- Abbreviation: UCI(m-l)
- General Secretaries: Aldo Brandirali
- Founded: 1968 (as Union of Italian Communists (Marxist–Leninist)) 1972 (as Italian (Marxist–Leninist) Communist Party)
- Dissolved: 1978
- Newspaper: Servire il Popolo La Voce Operaia
- Youth wing: Union of Communist Youth in Service of the People
- Ideology: Communism Marxism–Leninism Maoism
- Colours: Red

= Italian (Marxist–Leninist) Communist Party =

Union of Italian Communists (Marxist–Leninist) (Unione dei Comunisti Italiani (marxisti-leninisti)) was a pro-Chinese communist group in Italy. The UCI (m-l) was founded in Rome on 4 October 1968. Its main organ was Servire il popolo. The main leaders of UCI (m-l) were Aldo Brandirali, Enzo Todeschini, Angelo Arvati and Enzo Lo Giudice.

After a schism at the end of 1970, the main group of the leaders moved from Rome to Milan.

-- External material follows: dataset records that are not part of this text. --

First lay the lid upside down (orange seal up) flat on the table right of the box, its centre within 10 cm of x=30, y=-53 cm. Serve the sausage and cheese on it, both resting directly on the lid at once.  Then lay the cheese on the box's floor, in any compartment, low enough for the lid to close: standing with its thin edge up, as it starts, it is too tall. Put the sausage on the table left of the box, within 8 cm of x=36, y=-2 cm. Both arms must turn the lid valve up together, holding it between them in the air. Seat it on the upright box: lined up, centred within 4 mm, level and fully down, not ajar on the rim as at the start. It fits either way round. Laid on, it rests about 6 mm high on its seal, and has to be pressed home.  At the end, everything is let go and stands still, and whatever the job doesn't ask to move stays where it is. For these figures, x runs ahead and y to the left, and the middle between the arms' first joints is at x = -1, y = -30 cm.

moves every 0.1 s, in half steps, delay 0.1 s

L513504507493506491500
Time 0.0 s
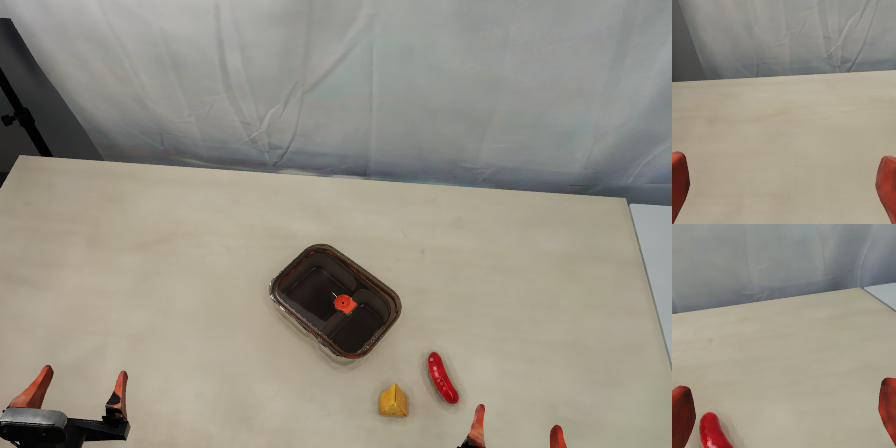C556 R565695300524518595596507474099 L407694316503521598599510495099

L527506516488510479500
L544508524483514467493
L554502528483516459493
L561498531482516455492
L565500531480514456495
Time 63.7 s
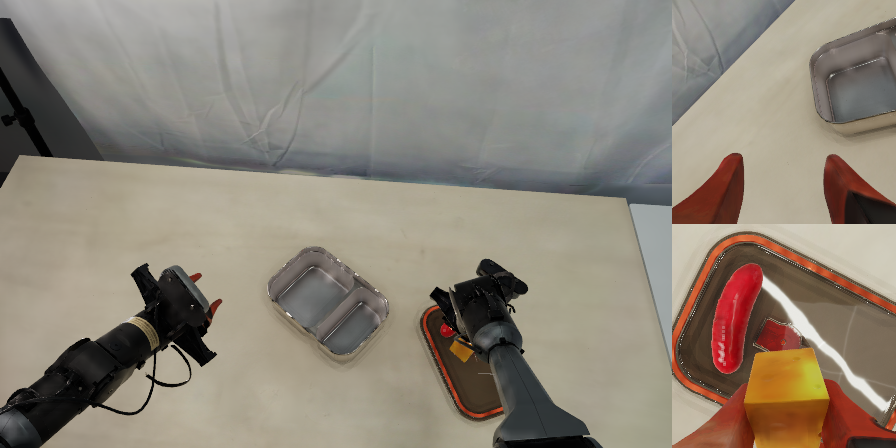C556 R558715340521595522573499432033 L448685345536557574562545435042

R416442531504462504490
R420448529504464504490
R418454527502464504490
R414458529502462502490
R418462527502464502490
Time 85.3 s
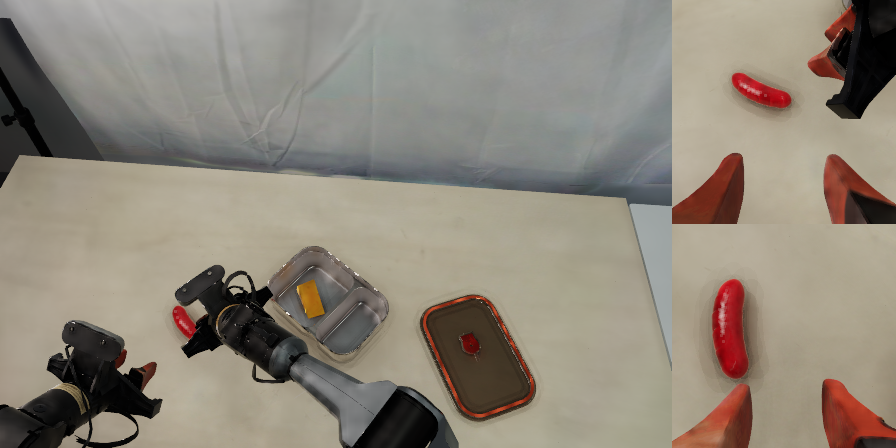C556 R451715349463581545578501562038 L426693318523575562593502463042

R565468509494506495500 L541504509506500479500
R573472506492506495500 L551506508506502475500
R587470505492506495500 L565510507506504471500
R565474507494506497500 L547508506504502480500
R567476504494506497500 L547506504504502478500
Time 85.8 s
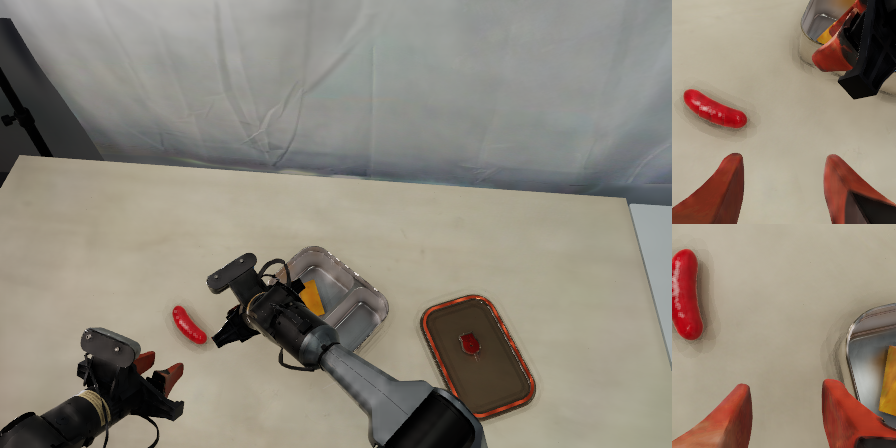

On 15 April 1972 the UCI (m-l) was transformed into Italian (Marxist–Leninist) Communist Party (Partito Comunista (marxista-leninista) Italiano). With the appearance of the Leninist poet Francesco Leonetti in the party, the theoretical organ of PC (m-l)I became known as Che fare.

The PC(m-l)I had a front organization amongst Italians in West Germany, the Federazione Italiani Lavoratori Emigrati.

The PC(m-l)I was dissolved in 1978, and its remaining adherents largely became involved in Autonomia Operaia.

The youth wing of the organization was called: Union of Communist Youth in Service of the People.